Остался тогда Киммерион без тюрьмы, без монетного двора и, как говорят китайцы, "без лица". Многие годы чеканил Римедиум лепеты и мебии, оболы и осьмушки таковых, грузил на инкассаторскую лодку и отправлял их на Архонтову Софию - а в обмен получал приговоренных к смерти, но помилованных (в пользу Римедиума Прекрасного) извергов-преступников. Правда, из-за каких-то неясных причин Римедиум давно не давал Киммериону медных денег - хотя слитки меди Инкассатор на монетный двор по-прежнему завозил. Аккуратные киммерийцы замечали, что осьмушки обола, которыми сдачу на рынке дают либо в гостиных рядах, что-то уж очень истерты, новеньких нет, но списывали это дело на инфляцию, ведь серебро в обращении попадалось совсем новенькое. Киммерион не дулся и преступников Римедиуму сдавал исправно, - не особо много, но откуда же возьмется в Киммерии много преступников?
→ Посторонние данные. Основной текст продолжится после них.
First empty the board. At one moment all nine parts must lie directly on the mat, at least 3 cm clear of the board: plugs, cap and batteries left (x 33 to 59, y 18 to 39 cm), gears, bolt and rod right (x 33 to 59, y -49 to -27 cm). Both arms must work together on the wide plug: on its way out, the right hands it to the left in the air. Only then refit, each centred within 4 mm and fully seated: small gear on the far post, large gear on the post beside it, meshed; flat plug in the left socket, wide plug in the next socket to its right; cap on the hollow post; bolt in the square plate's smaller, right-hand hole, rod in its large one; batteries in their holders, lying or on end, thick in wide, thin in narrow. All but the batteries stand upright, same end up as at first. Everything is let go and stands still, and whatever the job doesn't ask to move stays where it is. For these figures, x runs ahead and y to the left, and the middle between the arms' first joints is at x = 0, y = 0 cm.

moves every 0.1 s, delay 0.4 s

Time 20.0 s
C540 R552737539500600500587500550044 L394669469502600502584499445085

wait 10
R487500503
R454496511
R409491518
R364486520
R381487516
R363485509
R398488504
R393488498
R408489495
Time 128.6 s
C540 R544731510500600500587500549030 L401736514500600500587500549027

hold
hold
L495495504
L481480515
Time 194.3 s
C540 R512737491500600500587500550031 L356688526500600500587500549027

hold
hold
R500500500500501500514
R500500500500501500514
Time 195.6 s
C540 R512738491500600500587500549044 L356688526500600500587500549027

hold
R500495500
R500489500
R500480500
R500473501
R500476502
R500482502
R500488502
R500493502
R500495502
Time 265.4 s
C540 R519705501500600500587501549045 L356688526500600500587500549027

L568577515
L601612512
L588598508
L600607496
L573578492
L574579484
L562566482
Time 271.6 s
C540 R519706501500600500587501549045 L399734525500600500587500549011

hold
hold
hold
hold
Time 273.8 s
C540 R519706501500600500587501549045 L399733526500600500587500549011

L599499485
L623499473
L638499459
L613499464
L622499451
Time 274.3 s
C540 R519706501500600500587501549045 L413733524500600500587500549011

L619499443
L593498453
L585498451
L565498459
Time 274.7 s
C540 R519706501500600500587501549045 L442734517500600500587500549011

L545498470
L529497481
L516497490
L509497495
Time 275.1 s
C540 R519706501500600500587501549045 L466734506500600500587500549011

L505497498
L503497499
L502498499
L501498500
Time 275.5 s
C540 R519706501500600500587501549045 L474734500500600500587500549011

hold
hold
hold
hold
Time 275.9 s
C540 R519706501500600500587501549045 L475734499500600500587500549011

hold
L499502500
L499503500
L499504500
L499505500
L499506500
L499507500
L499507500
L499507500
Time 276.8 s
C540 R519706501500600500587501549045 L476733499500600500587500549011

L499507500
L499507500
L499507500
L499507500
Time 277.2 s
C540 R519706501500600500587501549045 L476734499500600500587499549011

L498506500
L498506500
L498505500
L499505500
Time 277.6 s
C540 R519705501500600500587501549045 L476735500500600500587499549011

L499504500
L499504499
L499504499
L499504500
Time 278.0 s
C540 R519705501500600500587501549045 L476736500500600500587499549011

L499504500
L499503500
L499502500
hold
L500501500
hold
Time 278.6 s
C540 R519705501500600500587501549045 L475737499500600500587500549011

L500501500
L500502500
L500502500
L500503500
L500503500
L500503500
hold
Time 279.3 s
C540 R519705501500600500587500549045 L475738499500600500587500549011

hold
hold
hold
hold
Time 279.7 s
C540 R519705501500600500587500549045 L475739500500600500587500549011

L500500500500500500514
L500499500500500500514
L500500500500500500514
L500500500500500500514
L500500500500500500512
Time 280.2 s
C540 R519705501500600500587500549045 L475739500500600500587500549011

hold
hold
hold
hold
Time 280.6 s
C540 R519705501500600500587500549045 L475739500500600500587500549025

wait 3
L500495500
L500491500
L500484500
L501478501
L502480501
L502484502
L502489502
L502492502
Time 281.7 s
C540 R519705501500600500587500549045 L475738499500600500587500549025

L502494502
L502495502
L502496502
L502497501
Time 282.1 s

И однажды, вернувшись на Землю Святого Эльма, больше четырех киммерийских декад - по-европейски почти полвека! - проработавший в должности Инкассатора кир Манфред Хроник, сошел со своей лодки, и бездыханным пал к ногам главы архонтовой инкассаторской службы, кира Азоха Мак-Грегора, известного и почитаемого всем городом бобра. Покуда подчиненные Мак-Грегора (все как один люди - для мордобоя пальцы супротив лап преимущество имеют) совали нашатырь под нос живому все-таки Манфреду, другие подчиненные кира Азоха, тоже люди, спустились в лодку - принять новоначеканенное серебро, или, если чудо случится, мелкую медь тоже, городу она уже очень и очень была потребна. Ни серебра, ни меди они в лодке не нашли, зато связанный по рукам и ногам, с заткнутым ртом, с вытаращенными глазами, лежал под банкой на корме не кто иной, как бывший городской палач-цветовод Илиан Магистрианович Гусято. Вынесли его на берег и откупорили (тряпку вынули из пасти), получили для начала долгий, почти волчий вой, а следом поток разнообразнейших и даже отчасти на городских рынках подзабытых киммерийских ругательств. К ужасу инкассаторов, кир Манфред продолжал находиться в чем-то вроде глубокого обморока (вскоре перешедшего в правосторонний инсульт), а презренный преступник Илиан, как выяснилось впоследствии, лишившись рассудка, напрочь позабыл русский язык, сохранив только минимальное, "рыночное" знание старокиммерийского. "Скорую помощь" вызвали немедленно, тут же поставили в известность архонта Иакова Логофора, а тот приказал немедля допросить Илиана: чтоб ясно и четко изложил, по какому-такому поводу и праву он, помилованный на каторжные работы Илианка, посмел сойти с ума.